At just 20 years of age, Bouchard has already one major final and two other grand slam semi-final appearances to her name - and the Canadian is demanding more from herself after her first patchy performance of the fortnight in Melbourne.

"It's disappointing for me because I want to play so well and I want to be perfect," said Bouchard, of her second-set blunder.

"That's not possible. It happens. I think I started being a bit less aggressive, a bit too passive, and you know, that's not my game at all. I don't do well when that happens.

"She [Begu] could string together a few good points here and there, hit some good shots and serves and got some confidence in the second set. You know, that helped her.

"So definitely disappointing. But I learned a lot from it and I'll try to make sure it doesn't happen next time."

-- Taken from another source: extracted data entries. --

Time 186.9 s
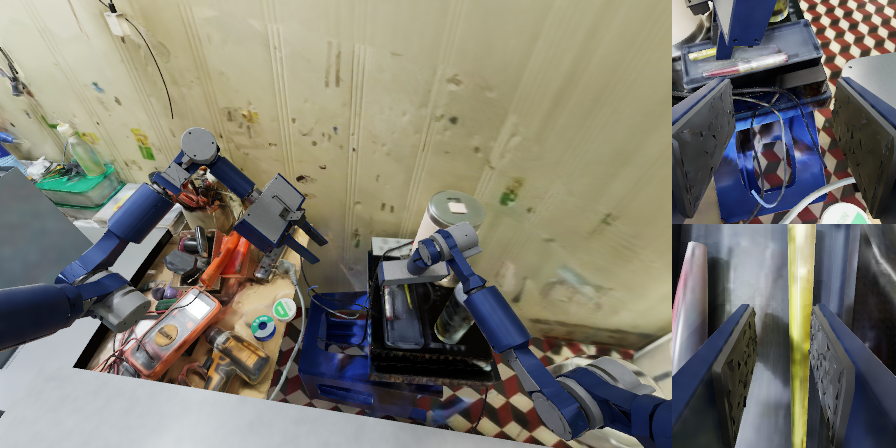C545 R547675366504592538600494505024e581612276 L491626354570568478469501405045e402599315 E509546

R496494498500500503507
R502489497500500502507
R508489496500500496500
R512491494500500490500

Next up for Bouchard is another player famous for demanding high standards of herself - second seed Maria Sharapova.

Bouchard said she hopes to not back down against the five-time major winner, with the Russian having won all three of their meetings.

"I think I've progressed a lot since then [last Sharapova match], and, you know, I definitely want to keep playing my game no matter what," she said.

"Really kind of take it to her, go for my shots. That's what I want to do on the court.

"And it's more fun when I play that way, too. I had more fun in the third set today. So I want to try to do that."

Ominously, Bouchard said her attitude - which 12 months ago had underdog tones - was about defying on-court hardship.

"I think I just have that inner belief," Bouchard said.

"I really have that confidence that even if it's not going well, just like in my previous round [against Caroline Garcia], it was a really tough close set and I got broken a few times.

"I was able to stay calm and I know I have another gear to go to and I still have a good chance if I just keep fighting and keep trying.

"It's helped me win so many matches last year.

"So I truly believe that I always have a chance no matter what. So with the last 12 months, I think I just have more of that."

Maybe Bouchard also believes she can go from good to great. Another three wins in Melbourne, and she will have done exactly that.